Which is an O(N) operation. If we are only doing it once, it is fine, but if we are doing it multiple times (especially in loops) it can cause a major bottleneck.

Instead do:

from list_dict_DB import list_dict_DB
DB = list_dict_DB(items) # Will index them all

DB.query(first='George',last='Harrison')

The creation is O(N) but the query is O(1) and can be done many times.

Queries

There are a few different methods to perform queries. It is designed to be flexible and allow for easy construction

Basic Queries

Basic queries only test equality with an and boolean relationship.

For example, to query band the example DB for band members with the first name ‘George’, you can do either of the following:

DB.query(first='George')
DB.query({'first':'George'})
DB[{'first':'George'}]      # item indecies can be queries or a number
DB(first='George')          # Directly calling the object is a query()

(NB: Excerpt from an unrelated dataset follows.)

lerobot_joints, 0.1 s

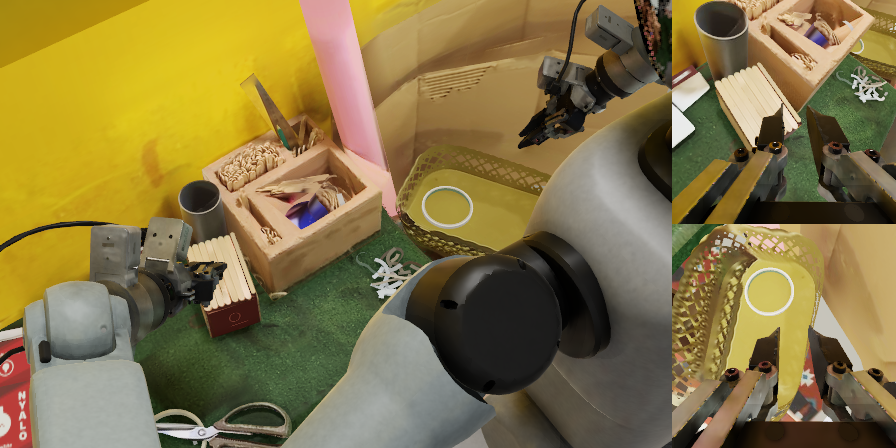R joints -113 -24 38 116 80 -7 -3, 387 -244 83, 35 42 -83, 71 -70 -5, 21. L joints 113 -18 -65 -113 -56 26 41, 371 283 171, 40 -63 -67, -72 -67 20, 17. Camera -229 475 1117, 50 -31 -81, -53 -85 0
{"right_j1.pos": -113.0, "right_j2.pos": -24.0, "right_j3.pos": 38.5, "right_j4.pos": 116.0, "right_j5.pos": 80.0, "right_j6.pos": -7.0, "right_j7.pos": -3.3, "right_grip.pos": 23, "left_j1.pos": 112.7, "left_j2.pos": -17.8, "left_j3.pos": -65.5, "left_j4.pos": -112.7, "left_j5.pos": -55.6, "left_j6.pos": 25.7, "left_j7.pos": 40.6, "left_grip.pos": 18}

To get George Harrison, you can do the following:

DB.query(first='George',last='Harrison')

Or again, you can use a dictionary or mix and match. For example:

DB.query({'first':'George'},last='Harrison')

Again, you are restricted to equality and AND relationships.

Advanced Queries

Advanced queries are a bit more complex. The require a Qobj. Note, a Qobj expires if the DB index changes (update(), remove(), add(), add_attribute(), and reindex())

An advanced query is constructed as follows. NOTE: Python gets easily messed up with assignment. Use parentheses to separate statements!

For example, to query all elements with the first name George and the last name not Martin, you can do:

Q = DB.Qobj() # Instantiate it with the DB. DB.Q() will also work
DB.query( (Q.first=='George') & (Q.last != 'Martin') )

Or

DB.query( (DB.Q().first=='George') & (DB.Q().last != 'Martin') )

Notice:

  • Use of parentheses. The queries must be separated

  • We are checking equality so == and != are used

    • You can also negate with ~ but again, be careful and deliberate about parentheses

  • We instantiate the Q object with the DB. If the DB index is changed, the Q object will not be allowed to run as a precaution.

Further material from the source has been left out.